Year of Reading Foreign: Lens of the Future

The best and worst of science fiction fandom was on display at this year’s Hugo Awards.

In protest of what they perceived as a trend — winners being chosen based on their ethnicity or liberal viewpoint rather than their talent — two different right-wing groups, the Rabid Puppies and the Sad Puppies, tried to stack the nominations in their favor.

George R.R. Martin described the result as “the weakest Hugo ballot in recent memory, thanks to the Puppy slates.” The toxic atmosphere prompted several nominees and a presenter to withdraw from the awards. Yet Martin called for “every true fan” to vote, saying “Let this be fandom’s finest hour.”

And they sure did vote, choosing “No Award” over entries backed by the Rabid Puppies and the Sad Puppies. A record five categories went without a winner. “This equals the total numbers of the times that WSFS members have presented ‘No Award’ in the entire history of the Hugo Awards,” the awards website states.

On the same night, the first-ever Chinese writer won in the Best Novel category: Cixin Liu’s “The Three-Body Problem,” translated by Ken Liu. The novel, the first in a trilogy, was originally published in China in 2006 and went on to be a bestseller in that nation.

“Science fiction is a literature that belongs to all humankind,” v writes in his afterword to American readers. “It portrays events of interest to all of humanity, and thus science fiction should be the literary genre most accessible to readers of different nations.”

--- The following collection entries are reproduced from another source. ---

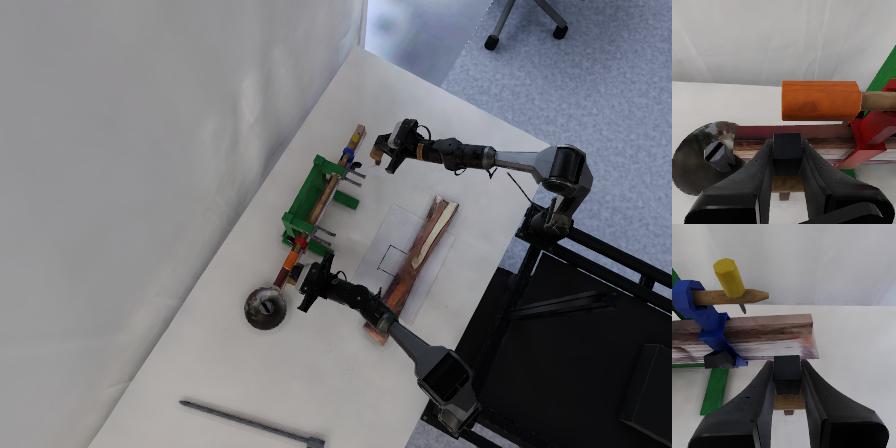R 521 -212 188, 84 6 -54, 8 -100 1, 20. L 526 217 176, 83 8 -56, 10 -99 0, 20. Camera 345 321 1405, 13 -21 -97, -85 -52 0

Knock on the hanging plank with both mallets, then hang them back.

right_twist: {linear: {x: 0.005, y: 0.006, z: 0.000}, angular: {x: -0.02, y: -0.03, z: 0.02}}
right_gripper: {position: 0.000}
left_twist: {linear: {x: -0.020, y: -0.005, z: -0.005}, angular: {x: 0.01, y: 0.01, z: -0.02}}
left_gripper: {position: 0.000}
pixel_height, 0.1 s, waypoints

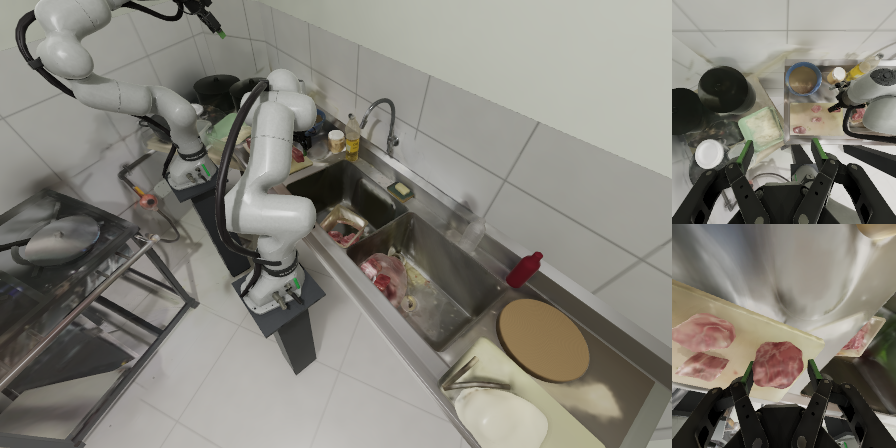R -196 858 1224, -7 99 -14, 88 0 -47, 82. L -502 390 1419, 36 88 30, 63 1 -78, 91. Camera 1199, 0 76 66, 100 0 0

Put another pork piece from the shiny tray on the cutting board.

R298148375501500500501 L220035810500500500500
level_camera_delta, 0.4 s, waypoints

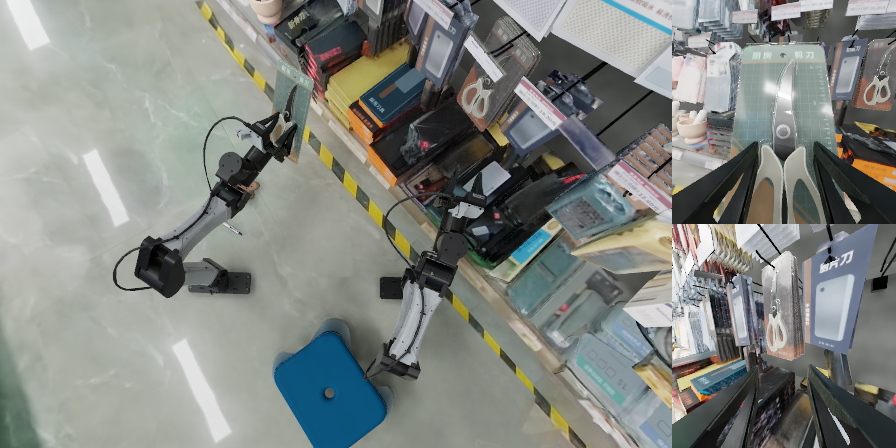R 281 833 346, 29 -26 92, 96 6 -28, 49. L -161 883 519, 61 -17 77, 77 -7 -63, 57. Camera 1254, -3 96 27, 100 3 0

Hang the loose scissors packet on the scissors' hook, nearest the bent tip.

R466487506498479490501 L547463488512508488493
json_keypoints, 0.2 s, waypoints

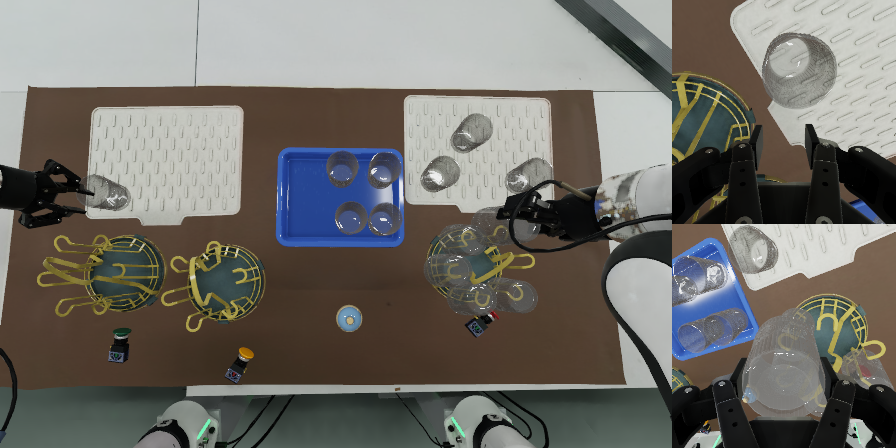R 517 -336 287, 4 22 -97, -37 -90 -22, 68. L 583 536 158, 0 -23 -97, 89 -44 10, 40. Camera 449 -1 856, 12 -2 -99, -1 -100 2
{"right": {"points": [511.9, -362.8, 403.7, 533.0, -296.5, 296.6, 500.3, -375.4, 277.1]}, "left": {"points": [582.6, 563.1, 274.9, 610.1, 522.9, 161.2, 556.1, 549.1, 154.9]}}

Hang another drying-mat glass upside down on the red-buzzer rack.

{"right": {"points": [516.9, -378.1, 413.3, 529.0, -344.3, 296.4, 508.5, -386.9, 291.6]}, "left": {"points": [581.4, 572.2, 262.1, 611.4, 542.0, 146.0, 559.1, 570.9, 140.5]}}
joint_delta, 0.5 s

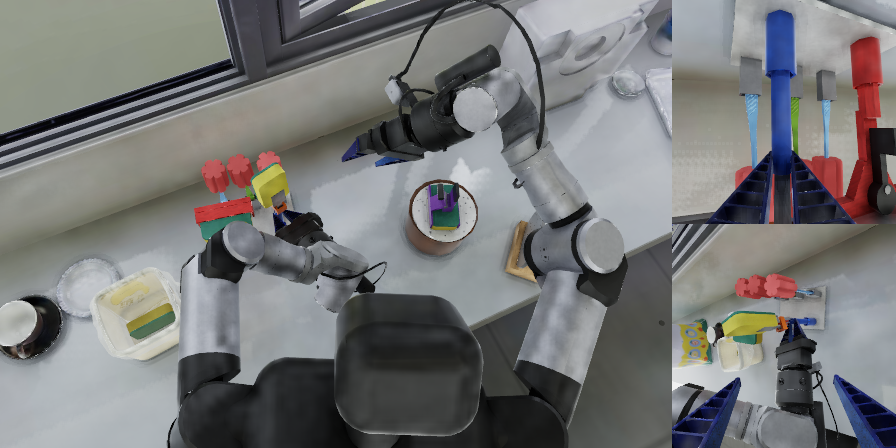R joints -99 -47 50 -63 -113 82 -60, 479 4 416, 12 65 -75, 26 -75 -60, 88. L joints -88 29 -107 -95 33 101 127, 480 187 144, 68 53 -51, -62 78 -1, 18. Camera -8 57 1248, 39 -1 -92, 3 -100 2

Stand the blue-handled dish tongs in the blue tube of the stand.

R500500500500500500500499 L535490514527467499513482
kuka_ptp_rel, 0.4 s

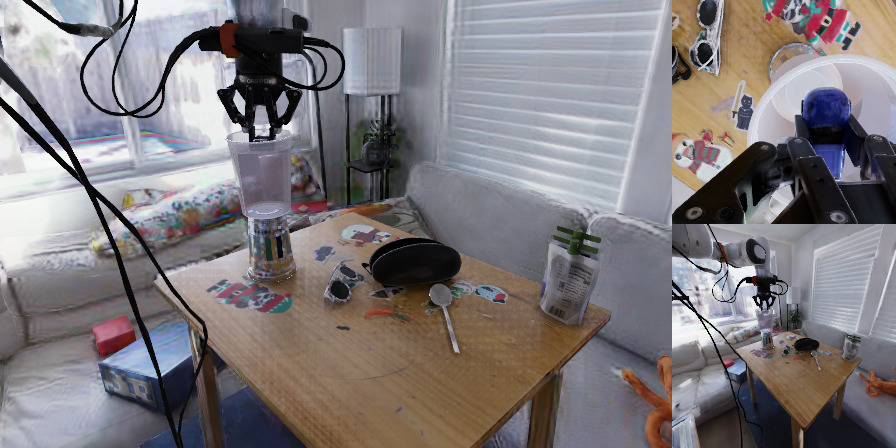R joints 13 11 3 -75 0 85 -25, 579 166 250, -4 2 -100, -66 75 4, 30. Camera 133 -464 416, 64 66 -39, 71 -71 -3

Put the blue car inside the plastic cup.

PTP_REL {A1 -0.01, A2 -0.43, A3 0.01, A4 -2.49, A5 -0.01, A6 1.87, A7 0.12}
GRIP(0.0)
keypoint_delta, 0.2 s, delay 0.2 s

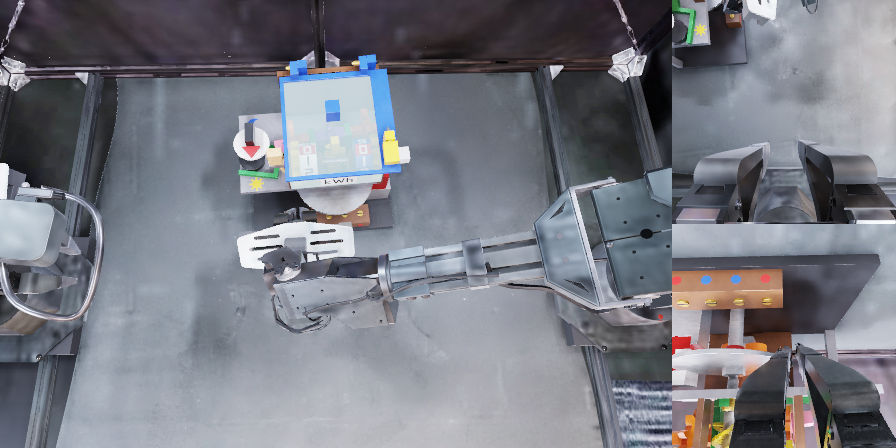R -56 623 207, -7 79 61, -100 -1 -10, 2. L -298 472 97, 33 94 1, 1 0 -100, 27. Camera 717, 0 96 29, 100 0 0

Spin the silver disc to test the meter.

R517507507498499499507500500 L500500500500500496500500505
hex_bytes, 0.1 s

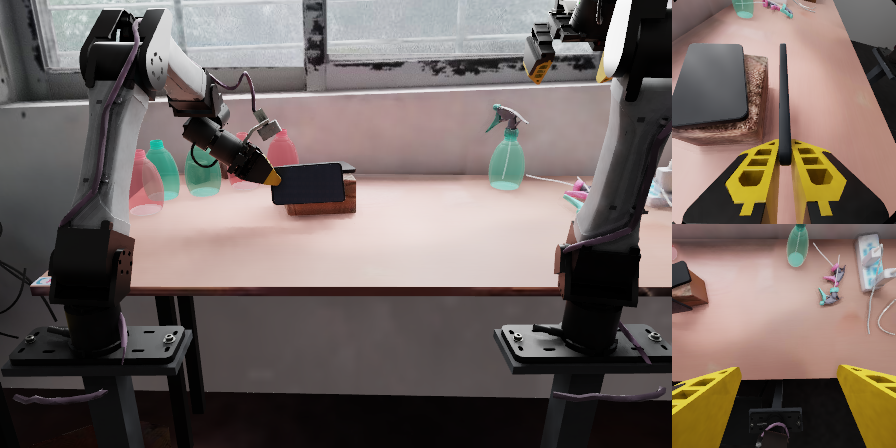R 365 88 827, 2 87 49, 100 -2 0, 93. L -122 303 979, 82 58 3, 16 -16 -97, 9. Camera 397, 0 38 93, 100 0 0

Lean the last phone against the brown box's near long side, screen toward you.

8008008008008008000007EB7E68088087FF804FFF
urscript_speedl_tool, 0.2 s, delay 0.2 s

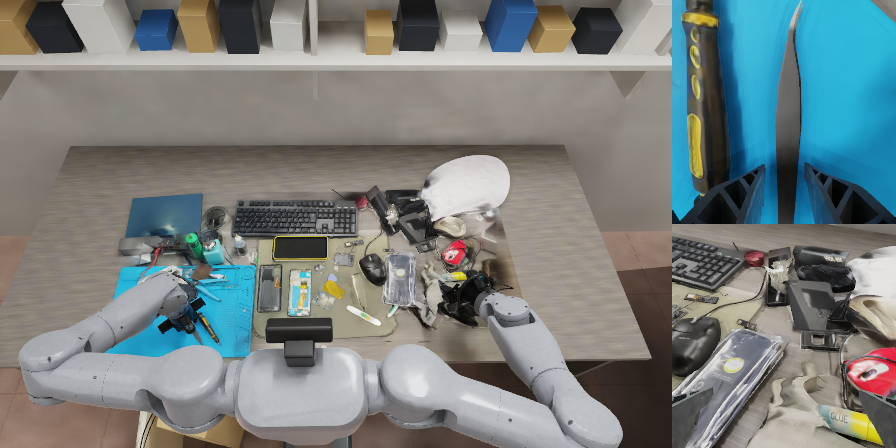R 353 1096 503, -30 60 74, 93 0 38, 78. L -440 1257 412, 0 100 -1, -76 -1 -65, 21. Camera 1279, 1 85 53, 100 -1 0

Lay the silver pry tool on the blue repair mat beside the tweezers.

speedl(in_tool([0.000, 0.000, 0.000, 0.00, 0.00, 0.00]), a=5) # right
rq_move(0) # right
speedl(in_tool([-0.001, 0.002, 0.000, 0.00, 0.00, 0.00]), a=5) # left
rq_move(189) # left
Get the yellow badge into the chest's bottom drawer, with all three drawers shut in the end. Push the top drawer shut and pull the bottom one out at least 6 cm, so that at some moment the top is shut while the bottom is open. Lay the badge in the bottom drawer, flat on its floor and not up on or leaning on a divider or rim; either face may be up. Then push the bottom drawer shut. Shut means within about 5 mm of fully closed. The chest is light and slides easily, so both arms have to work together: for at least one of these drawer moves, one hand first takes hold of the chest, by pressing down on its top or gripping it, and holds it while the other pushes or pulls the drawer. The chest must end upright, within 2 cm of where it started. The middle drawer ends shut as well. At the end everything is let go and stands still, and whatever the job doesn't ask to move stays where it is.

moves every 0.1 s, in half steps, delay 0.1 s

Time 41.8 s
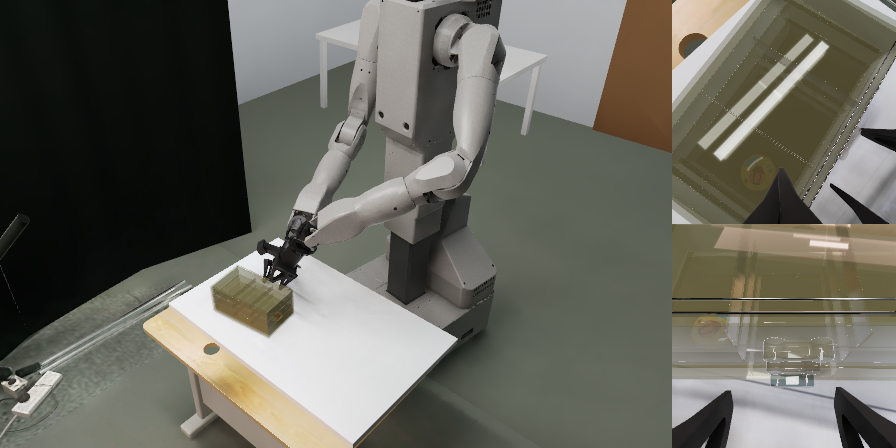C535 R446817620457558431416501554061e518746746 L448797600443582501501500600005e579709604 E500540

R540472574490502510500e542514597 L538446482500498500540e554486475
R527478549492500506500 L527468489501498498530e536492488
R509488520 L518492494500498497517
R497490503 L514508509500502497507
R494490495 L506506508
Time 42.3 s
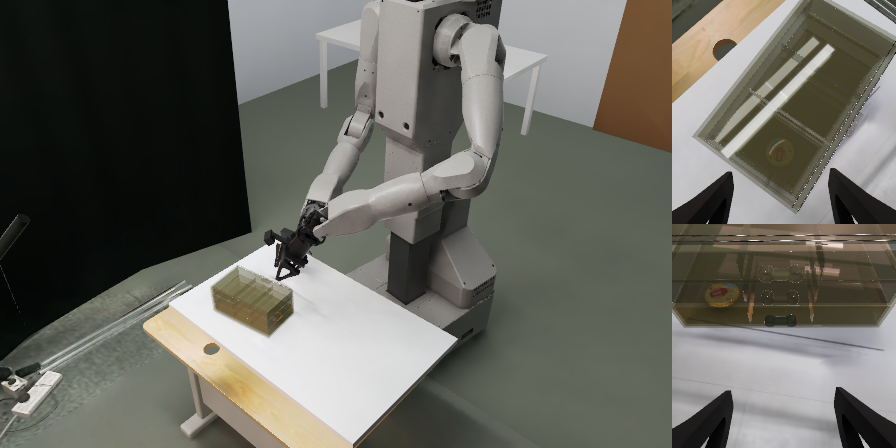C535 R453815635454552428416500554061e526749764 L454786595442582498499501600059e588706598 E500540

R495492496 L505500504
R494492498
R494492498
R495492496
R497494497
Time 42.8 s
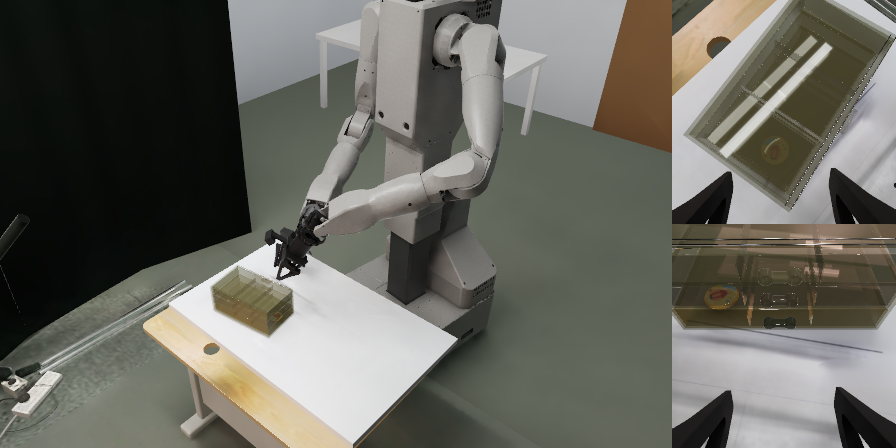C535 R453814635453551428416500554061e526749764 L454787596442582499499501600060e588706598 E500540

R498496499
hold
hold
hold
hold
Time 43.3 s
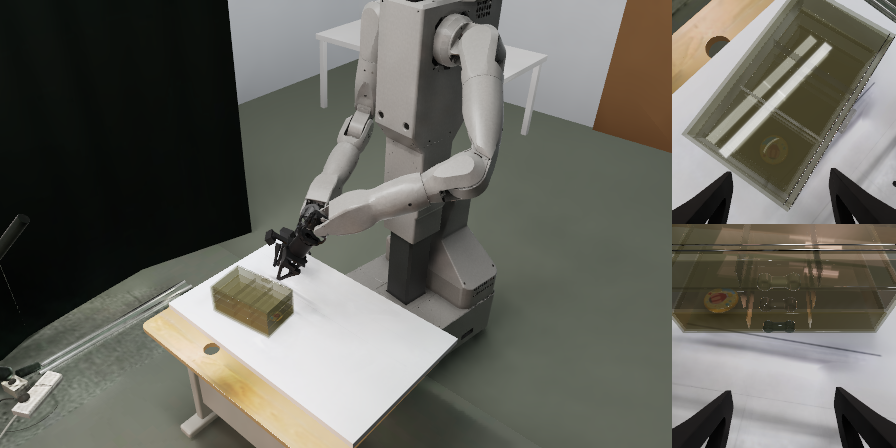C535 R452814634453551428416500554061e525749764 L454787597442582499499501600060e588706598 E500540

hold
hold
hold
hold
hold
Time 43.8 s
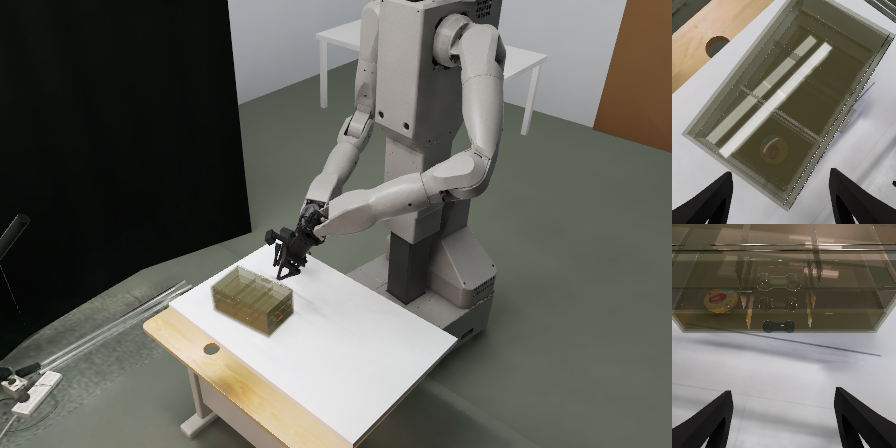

And “The Three-Body Problem” is a great piece of science fiction, truly deserving of its Hugo. In the book, a worker at a remote listening station receives a message from an alien race. The message reads:

“Do not answer! Do not answer!! Do not answer!!! … I am a pacifist in this world. I am warning you: Do not answer! Do not answer!! Do not answer!!! As long as you do not answer, this world will not be able to ascertain the source of your transmission. But if you do answer, the source will be located right away. Your world will be invaded. You world will be conquered! Do not answer! Do not answer!! Do not answer!!!”

The worker, whose life and family have been shredded by the Cultural Revolution and who has lost all faith in humanity, answers of course.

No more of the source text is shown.